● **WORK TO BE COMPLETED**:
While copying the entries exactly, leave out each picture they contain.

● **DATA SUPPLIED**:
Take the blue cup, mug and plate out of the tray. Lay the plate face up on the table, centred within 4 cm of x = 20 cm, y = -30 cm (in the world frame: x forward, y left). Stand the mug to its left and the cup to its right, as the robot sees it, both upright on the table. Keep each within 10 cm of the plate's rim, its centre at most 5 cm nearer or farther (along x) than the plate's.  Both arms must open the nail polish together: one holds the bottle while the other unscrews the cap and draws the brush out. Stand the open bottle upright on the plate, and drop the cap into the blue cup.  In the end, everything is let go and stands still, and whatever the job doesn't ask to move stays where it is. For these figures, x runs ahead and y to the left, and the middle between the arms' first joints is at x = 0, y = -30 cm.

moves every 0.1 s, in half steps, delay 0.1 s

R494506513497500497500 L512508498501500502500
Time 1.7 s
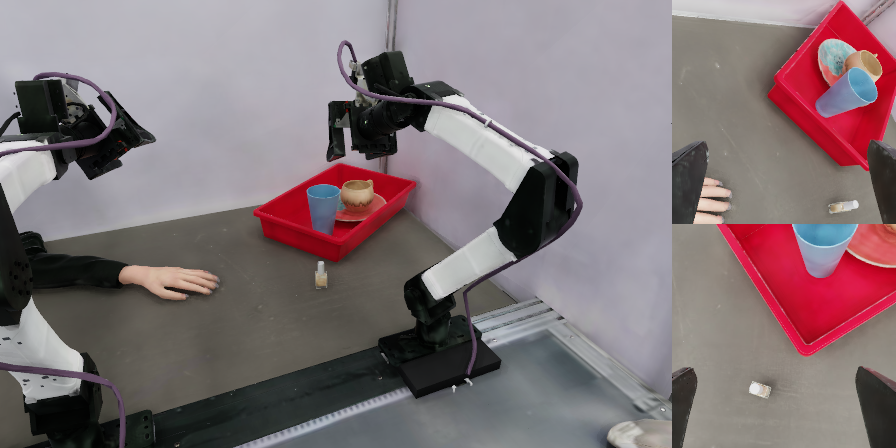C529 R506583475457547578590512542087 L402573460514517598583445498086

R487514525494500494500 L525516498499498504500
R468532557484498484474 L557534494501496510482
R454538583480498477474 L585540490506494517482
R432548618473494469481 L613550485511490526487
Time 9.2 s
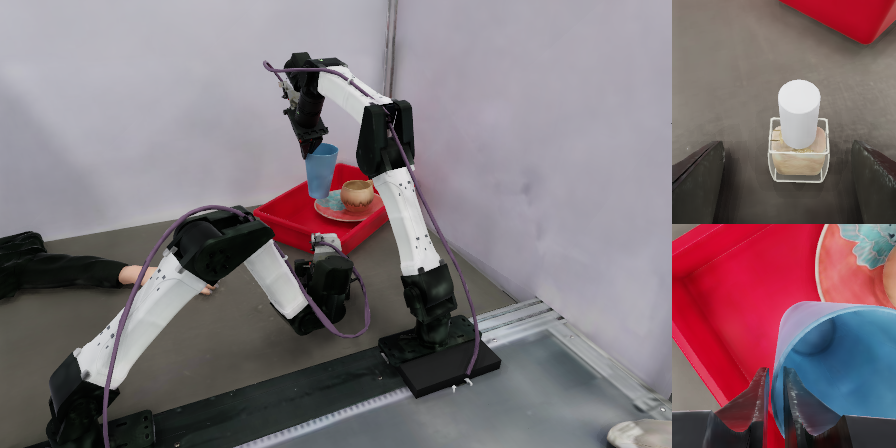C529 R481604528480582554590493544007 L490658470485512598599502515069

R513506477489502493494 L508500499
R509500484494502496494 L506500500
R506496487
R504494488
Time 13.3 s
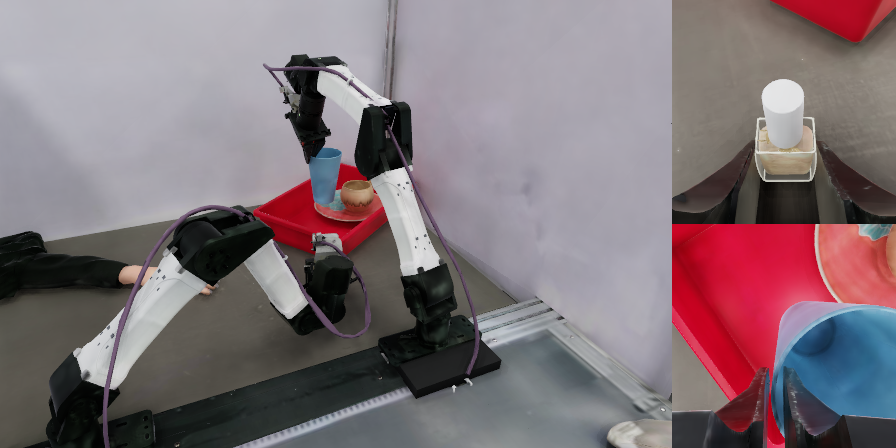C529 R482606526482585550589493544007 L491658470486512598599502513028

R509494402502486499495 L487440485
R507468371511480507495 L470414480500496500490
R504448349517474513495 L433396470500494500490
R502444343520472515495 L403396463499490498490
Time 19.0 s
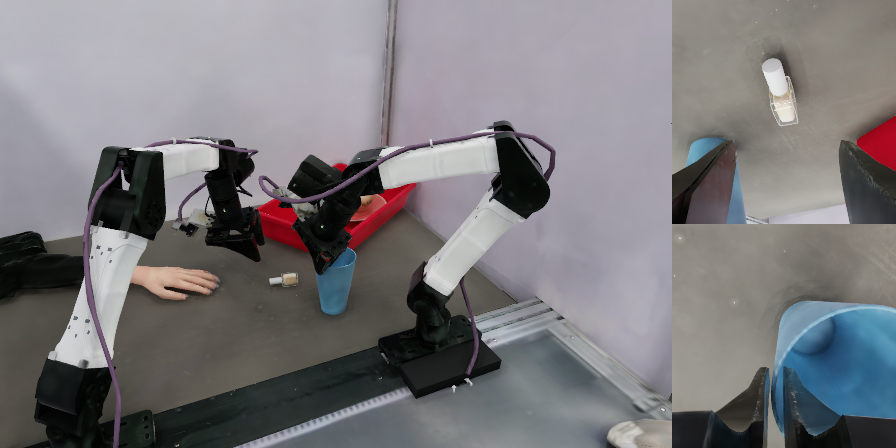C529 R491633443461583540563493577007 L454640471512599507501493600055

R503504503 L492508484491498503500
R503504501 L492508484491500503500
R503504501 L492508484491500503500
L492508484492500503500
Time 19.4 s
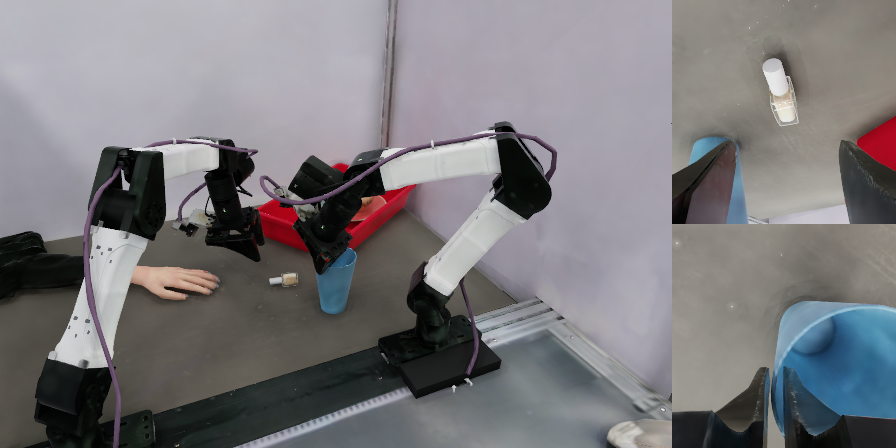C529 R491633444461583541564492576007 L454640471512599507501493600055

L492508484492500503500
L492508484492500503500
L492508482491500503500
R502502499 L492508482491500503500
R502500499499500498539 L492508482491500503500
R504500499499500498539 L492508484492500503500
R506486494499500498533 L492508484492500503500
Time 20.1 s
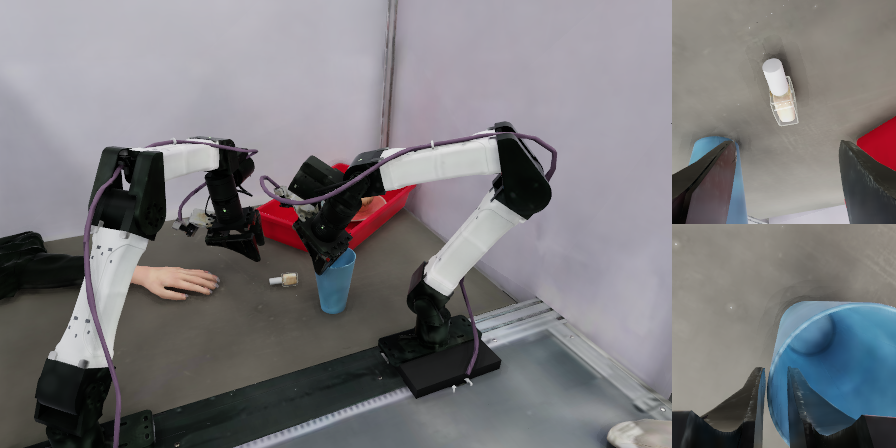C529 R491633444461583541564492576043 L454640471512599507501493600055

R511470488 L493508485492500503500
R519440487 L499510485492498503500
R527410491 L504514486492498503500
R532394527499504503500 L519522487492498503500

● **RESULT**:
Take the blue cup, mug and plate out of the tray. Lay the plate face up on the table, centred within 4 cm of x = 20 cm, y = -30 cm (in the world frame: x forward, y left). Stand the mug to its left and the cup to its right, as the robot sees it, both upright on the table. Keep each within 10 cm of the plate's rim, its centre at most 5 cm nearer or farther (along x) than the plate's.  Both arms must open the nail polish together: one holds the bottle while the other unscrews the cap and draws the brush out. Stand the open bottle upright on the plate, and drop the cap into the blue cup.  In the end, everything is let go and stands still, and whatever the job doesn't ask to move stays where it is. For these figures, x runs ahead and y to the left, and the middle between the arms' first joints is at x = 0, y = -30 cm.

moves every 0.1 s, in half steps, delay 0.1 s

R494506513497500497500 L512508498501500502500
Time 1.7 s
C529 R506583475457547578590512542087 L402573460514517598583445498086

R487514525494500494500 L525516498499498504500
R468532557484498484474 L557534494501496510482
R454538583480498477474 L585540490506494517482
R432548618473494469481 L613550485511490526487
Time 9.2 s
C529 R481604528480582554590493544007 L490658470485512598599502515069

R513506477489502493494 L508500499
R509500484494502496494 L506500500
R506496487
R504494488
Time 13.3 s
C529 R482606526482585550589493544007 L491658470486512598599502513028

R509494402502486499495 L487440485
R507468371511480507495 L470414480500496500490
R504448349517474513495 L433396470500494500490
R502444343520472515495 L403396463499490498490
Time 19.0 s
C529 R491633443461583540563493577007 L454640471512599507501493600055

R503504503 L492508484491498503500
R503504501 L492508484491500503500
R503504501 L492508484491500503500
L492508484492500503500
Time 19.4 s
C529 R491633444461583541564492576007 L454640471512599507501493600055

L492508484492500503500
L492508484492500503500
L492508482491500503500
R502502499 L492508482491500503500
R502500499499500498539 L492508482491500503500
R504500499499500498539 L492508484492500503500
R506486494499500498533 L492508484492500503500
Time 20.1 s
C529 R491633444461583541564492576043 L454640471512599507501493600055

R511470488 L493508485492500503500
R519440487 L499510485492498503500
R527410491 L504514486492498503500
R532394527499504503500 L519522487492498503500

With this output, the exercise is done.